Although many attempts have been made throughout the years to develop a successful monolithic bullet, numerous difficulties with the use of copper as the bullet material have hindered progress in this regard. These difficulties included the following:
- Increased bullet length to achieve similar weights to lead bullets.
- Increased pressure on the chamber and barrel of the rifle (due to greater start pressure needed to get the harder solid bullet into the bore, and to greater bullet length).
- Decreased barrel life due to copper barrel fouling.
- Inflexibility of the monolithic bullet in the barrel of the rifle.
As monolithic bullets have developed, their performance in terms of penetration and weight retention versus hydrostatic shock varies. For example, the monolithics Nosler E-Tip and Barnes TSX at 400 yards the expansion range dropped slightly while the monolith Cutting Edge Copper Raptor expanded even at 400 yards 
Fluid transfer monolithic
Fluid transfer monolithic bullets (FTM) are monolithic bullets which contain a geometry designed to move fluid dense tissue in order to cause wounding to a soft target. Unlike jacketed hollow point bullets (JHP), FTMs do not rely on expansion to function as designed. The geometry of the bullet channels the fluid within a soft target radially away from the bullet's path causing significant trauma and tissue tearing. Because fluid generally has low compressibility it is particularly effective as a cutting tool.

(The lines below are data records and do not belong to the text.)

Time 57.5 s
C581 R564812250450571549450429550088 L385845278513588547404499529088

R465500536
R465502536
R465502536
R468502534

By removing the common failure points associated with a JHP bullet (late/early expansion, failure to expand, jacket separation), FTMs have proven extremely consistent and reliable. Additionally, FTMs are known to be "Barrier Blind", meaning that they do not fail on barriers such as auto glass or sheet metal. The FTM's barrier blind attributes are mostly due to the fact that a monolithic metal bullet (commonly constructed of copper), has greater hardness and lower density than a lead bullet. Therefore, FTMs are able to achieve higher velocity and maintain their structural integrity on contact with barriers, whereas lead core JHPs are traveling at lower velocity and often deform on barriers. Notable examples of FTM bullets include Lehigh Defense E-XD and XC, G9 EHP, Interceptor Ammunition ARX, Black Hills Honey Badger, and the Winchester Hybrid-X.

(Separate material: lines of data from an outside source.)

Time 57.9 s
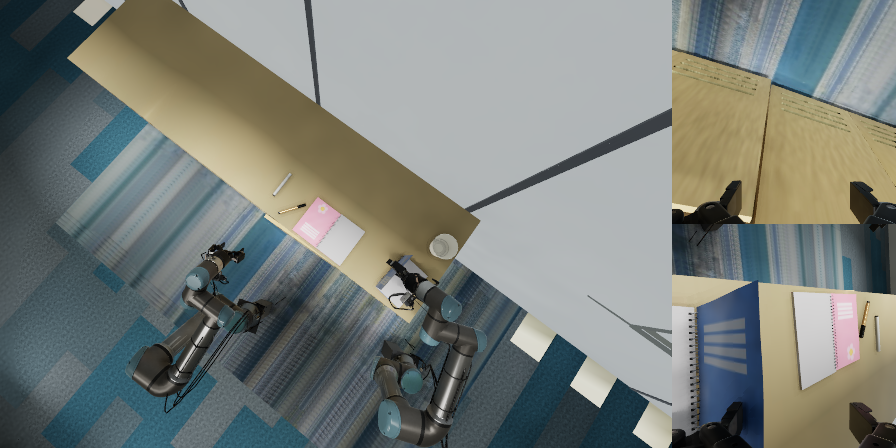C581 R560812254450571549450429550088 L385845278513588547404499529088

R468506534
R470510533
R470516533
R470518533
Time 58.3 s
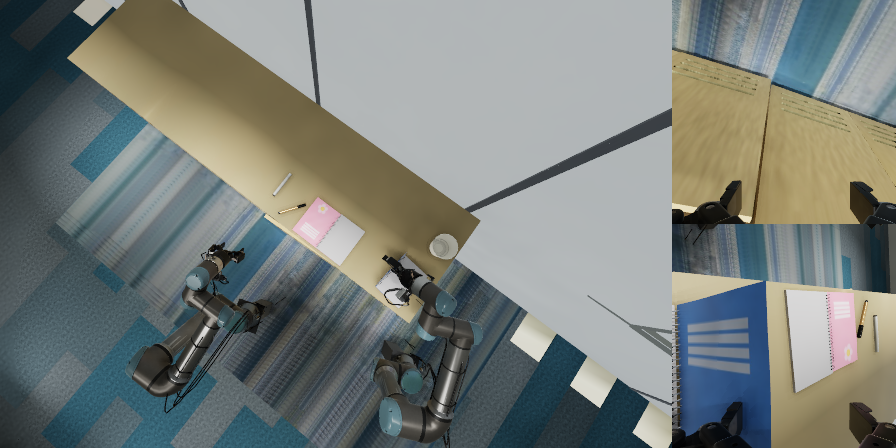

By nature, modern monolithic bullets are very effective for hunting particularly larger game. This is due to the fact that these bullets retain their size and shape far better than lead alternatives and therefore often penetrate more deeply. With larger animals, this gives a better chance of penetrating to the vitals and deliver kinetic energy to disrupt them. Not only does this mean that the thicker, tougher skin of larger animals can be more effectively penetrated, it also makes the bullet more adept at breaking bone and delivering a terminal impact. As a result, monolithic bullets are particularly useful when hunting larger game such as moose and bear, or to take on hunting trips to Africa, where very large game, such as elephants, have often successfully been hunted with monolithic bullets.
An additional benefit is an exit hole which allows for more efficient blood trailing, important for long-hair game such as bears.
As a result of the monolithic bullet's feature to retain their mass so well these bullets have also gained popularity for hunting smaller game and even varmints. As a bullet that retains it shape the monolithic bullet will not break apart and cause meat damage to downed game of any size. This is a big benefit when hunting small targets that generally have little meat. In addition, there is less of a health hazard in terms of human food compared to bonded lead bullets.
Finally, lead-based bullets are typically used for target competitions where accuracy is the goal. From long range bench shooting, to Olympic biathlon, bonded lead bullets are used.